The support ring 250 of the buried frame 200 extends from the lower end of the slab contact plate 220 to the inside of the frame body 210 so that an end thereof is bent upward, and the catch ring 320 of the drainage plate 300. ) Is extended inward from both upper ends of the drainage plate body 310, characterized in that the end is bent downward.

In addition, the fixing plate 400 is fixed to both inner surfaces of the upper side of the drain plate body 310 of the drain plate 300 to which the transfer ring is coupled.

On the other hand, the present invention is a leak prevention apparatus installed in the flow path 110 which is a space between the slab (slab: 100) and the slab 100 of the bridge,

A slab adhesion plate 220 is formed at one upper end of the a-shaped frame body 210 to protrude upward and downward integrally with the frame body 210 based on the frame body 210 to be in close contact with the side of the slab 100. And, the lower portion of the frame body 210, the inclined plate 230 is formed so as to be inclined to the lower portion of the slab contact plate 220 integrally with the frame body 210, between the slab contact plate 220 and the inclined plate 230 An insertion passage 240 is formed in the support plate 250 extending from the inner surface of the frame body 210 in the direction of the slab contact plate 220 so that the end is bent upward to form the slab contact plate 2220. A pair of buried frames (200) buried in both sides of the slab (100) of the oil spacing (110) so as to be symmetrical;

 Hanging protrusions extending outwardly from both upper end portions of the drain plate body 310 curved in an arc shape and the end portions are bent downward to be inserted into the frame body 210 of the buried frame 200 and coupled to the support ring 250. A drain plate 300 provided with 320;

It characterized in that it comprises a locking piece 400 is fixed to the inner surface of both sides of the drain plate body 310 of the drain plate 300 is coupled to the transfer ring.

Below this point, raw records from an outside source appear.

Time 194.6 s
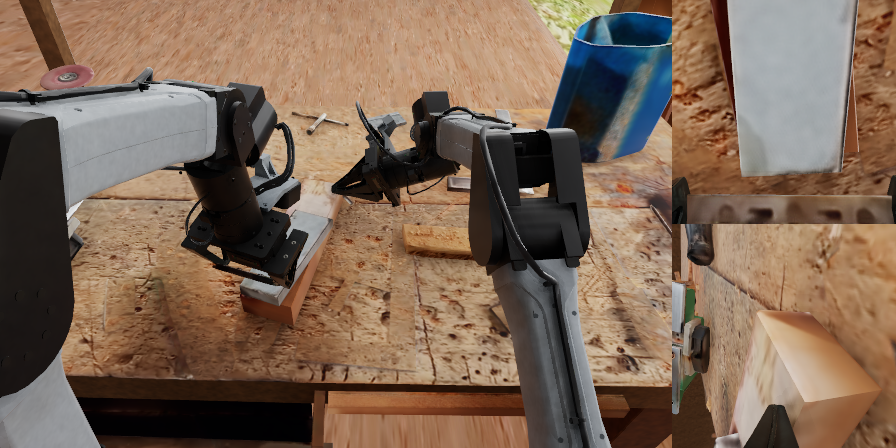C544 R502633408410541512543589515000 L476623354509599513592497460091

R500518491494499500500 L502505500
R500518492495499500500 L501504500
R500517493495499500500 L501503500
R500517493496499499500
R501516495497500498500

The present invention configured as described above is to prevent the rainwater and earth and sand flowing into the lower portion of the slab flowing between the slab and the slab of the bridge, and transfer the drain plate that can be used semi-permanently between the slab and the slab is embedded on both sides of the slab of the bridge Both sides of the drain plate are inserted into the buried frame to be stably supported by the buried frame, easy to install, there is an effect that can be inserted and withdrawn only the drain plate from the side or top and bottom of the bridge.

And the present invention can transfer the drain plate supported by both sides inserted into the buried frame installed on both sides of the slab of the bridge to the side or top and bottom of the bridge of the bridge to separate the drain plate from the buried frame, it is easy to install and replace the drain plate And it is effective to reduce the work time and cost according to the replacement work.

In addition, another effect of the present invention is a simple coupling structure of the buried frame and the drainage plate installed on the both sides of the slab of the bridge can be replaced to improve the productivity.

In the present invention, the drainage plate is inserted into the buried frame embedded on both sides of the slab of the slab by sliding the drainage plate at the side of the slab, and is simultaneously coupled to the bottom of the rail, or transferred from the lower part of the gap to the upper part of the slab. There is an effect that can be easily combined.

In addition, another effect of the present invention is that both upper portions of the drain plate are inserted into and supported by the inside of the buried frame to prevent rainwater flowing into the gap between the inside of the buried frame.

Hereinafter, preferred embodiments of the present invention will be described in detail with reference to the accompanying drawings.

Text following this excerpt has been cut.